Coursera − Brown University − Exploring Neural Data

Bit of an outlier, this one. It's neurology through programming and data analysis. Should suit me fine, from September 1st during 10 weeks.

edX − Karolinska Institutet − Explore statistics with R

On the face of it, this course is unnecessary, and doubles with both the MIT 15.071x Analytics introduction I just finished and the Duke Data analysis course that runs at the same time. So it's likely I'll drop it after a week or so.
But… I have a particular attachment to KI, because I used to live and work pretty close to their main Stockholm campus. (I'd love to hear a Swedish accent again, too.) Besides, the idea of applying my nascent R skills on healthcare data is a big plus. So, that starts on September 9th and lasts for 5 weeks.

Coursera − University of Alberta − Dino 101: Dinosaur Paleobiology

Who doesn't like dinosaurs?
It'll be my first course from a Canadian University. Uh, I guess I'm excited? Anyway, I don't really expect this course to be intensive (and if it is, then I'll just audit).
Starts on September 6th, for 12 full weeks.

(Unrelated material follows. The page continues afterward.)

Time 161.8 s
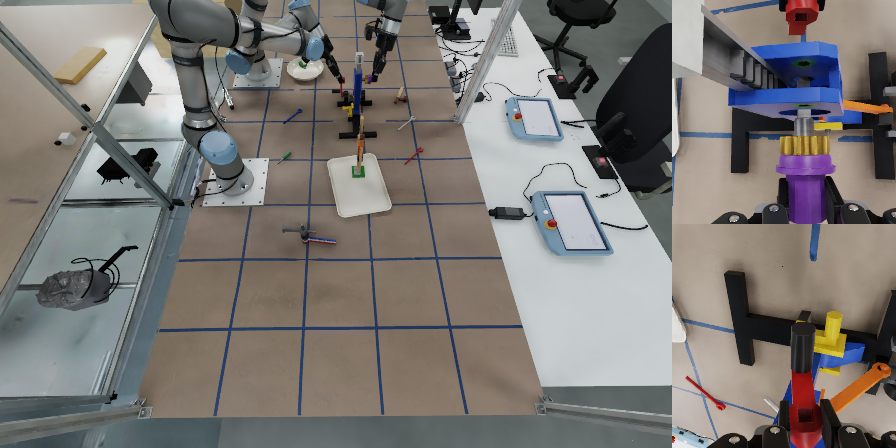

edX − TU Delft − Technology for Biobased Products

I may have turned to computer science and I may be eyeing biology, but I'm still basically an engineer; and I firmly believe the future will include much bio-based technology (not so much “biotechnology” as in creating blue carrots or an engineered virus to kill cancerous cells, but “biotechnology” in the sense of using GM bacteria to produce human insulin, or using various biochemical processes to create bio-plastics from orange peels or whatever). I've even written a novel about it (which, fingers crossed, may find a publisher someday).

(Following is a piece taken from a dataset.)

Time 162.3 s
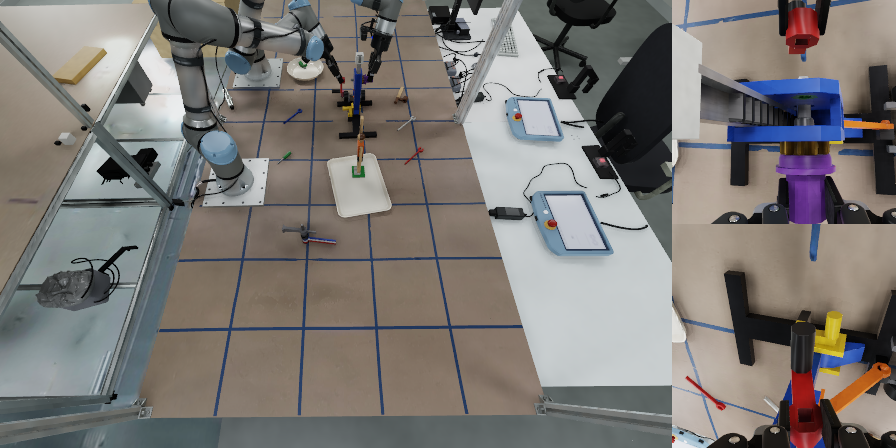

So, this course sounds interesting. Starts in October for two months; it may be overly intensive, we'll have to see about doing it to the end.

edX − Rice − Fundamentals of Immunology part 2

Because I did part 1, and did quite well, thank you. So yeah, obviously, I'll do part 2 when it starts on October 20th. It's supposed to be the same 7-week format as part 1, which suits me fine.

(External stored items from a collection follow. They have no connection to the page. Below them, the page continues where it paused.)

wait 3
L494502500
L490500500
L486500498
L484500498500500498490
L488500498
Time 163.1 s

edX − Harvard − AT1x Musculoskeletal Anatomy

Hum. Yeah, I'll plead guilty to taking almost every biology/health/medicine course I can find on edX. No, I don't want to become a doctor. I'm too old anyway to enter med school. It's just that… well, it's interesting stuff, and besides, I have too many dealings with doctors (for myself, for my son, etc.); I want to be able to speak to them on their own terms.
So. This course on anatomy… sounds like each week will be a House MD episode: a patient comes with a complaint, and “we” have to understand what's going on. The course intro text and video make it very clear that they consider cadaver dissections to be an integral (and obligatory) part of learning anatomy; so I'm both wondering whether I'll have the guts to go through (but I guess that'll be okay), and whether it will be okay / acceptable to watch the lectures on the bus, commuter train, and intercity fast train as I normally do. If it's not, it'll be a challenge (I can't really do this at home in daytime either with a 4-year-old running around very interested in everything I'm doing, so that leaves the evenings only…)
Anyway, that'll last for 8 weeks, and it's slated for “Q3 2014”, whatever that means.